C: Sure. I mean it. You know, I think. A lot of folks think of. I think one of the things I grapple with a lot in my practise is this idea of. Visibility and inclusion right. And when I think of queerness, it pauses this idea of. Periphery Ness the ability of not being centralised, right? Not. Perhaps not by choice, but in a way I prefer. Or I prefer. I prefer the edge because it allows me to look in and see. You know, as opposed to it allows me to have a sort of critical distance. And I think that what, what Jose is talking about is when he talks about queerness, is this sort of expression that has not been absorbed into a sort of quotidian, neoliberalist agenda?
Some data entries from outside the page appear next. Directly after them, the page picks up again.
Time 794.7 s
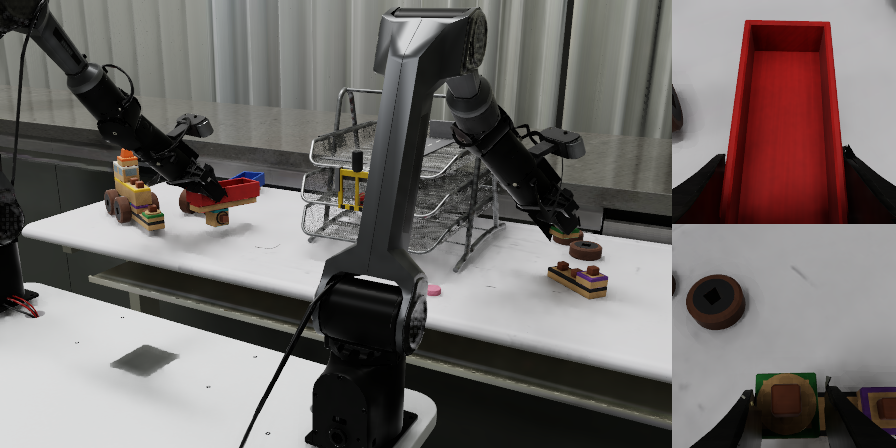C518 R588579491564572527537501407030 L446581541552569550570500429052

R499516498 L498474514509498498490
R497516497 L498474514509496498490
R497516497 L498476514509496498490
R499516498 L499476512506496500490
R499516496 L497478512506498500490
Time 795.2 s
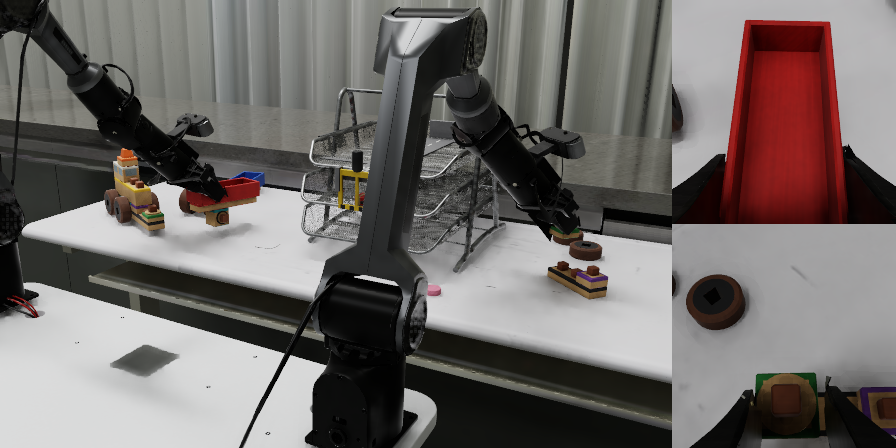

It does not come with a rainbow. Visa card. It does not come with these sort of tropes that are sort of signified and anointed by a government. He's talking about a series of like Shadow practises that have come from necessity but have also given us space to have moments of joy in the midst of Devi. And specifically thinking about the time that he was young thinking about him living through the AIDS crisis and what it was like to, like, witness the beauty and the devastation of that plague. Right. And so thinking. About the fact. That queerness is something that we're always striving towards, meaning that it is this. Unnamable facet of imagination that allows us to. Project something that we have a sense of. It's freedom. It's an imagining of something that we don't quite have words for, but it allows us to kind of grasp for. So when he's talking about the illumination of the horizon, the sense that we don't know what it is, we can't see it. And yet we sense that that is there and it's something about. On the spirit of our ancestral past, that kind of in dust allows us to kind of know that there is future because there has been this past and and so I kind of see it as as that that makes sense. It's a bit like. Botched play.

 

J: Thank you so much.

 

C: Pleasure.

 

J: Well, I wish we didn't have to sign off, but we do, I. Know. I'm sure everybody has things to do. So, Bonnie, do you want to say anything else before we go?

 

B: Just thank you for being here. Castles and thanks to every single one of you for attending. This was so filling in so many ways I didn't even know I need to. Personally, I'm not even like an arts student, so I just appreciate the conversation today. Very the best way to spend a Friday afternoon. I would throw it out there.

 

C: Thank you, Bonnie, and thank you so much for putting this together. And you know, being being the engine and you too, Jason, and all of you for coming from all over the world to like to share this space. I really appreciate it. And I hope I hope you know, I feel like was me talking a lot. So I hope, you know, I don't know. I hope that's somewhat. But really great to meet you all. To learn from you as well, and I look forward to that e-mail and learning about. You know what? You guys are looking at and thinking of and. You know. Feel free to be in touch. If you want to.

 

B: Thank you. And I'll for sure send it out to everybody here. I've been pulling, especially your Instagrams. If you haven't left it, you want us to see your art Instagram, throw it in. You sent to Cassils like come. On shoot your shot.

 

C: Thank you.

 

J: Thanks everybody. Cassils I'll follow up with the e-mail just next week to make sure we've got everything. Finalised in order paperwork kind of things. Well, it's all electronic. But you know what I'm talking about. Yes, OK.

 

C: I do sounds good.

 

J: Thank you so much have a great weekend.

 

B: Take care

 

C: Bye.

 

J: Thanks, bye.

 

A: Sorry just jotting down these Instagrams.

 

B: I got it. I'm going to send them out if. And copy paste it for you and I got yours too, so don't worry.

 

A: Oh great. Thank you very much and thank you so much for facilitating this.

 

B: Thanks for being here all the way from our sister across and I don't know where. I'm going with this but.

 

A: All right. Lovely to meet you. Thank you very much. Bye.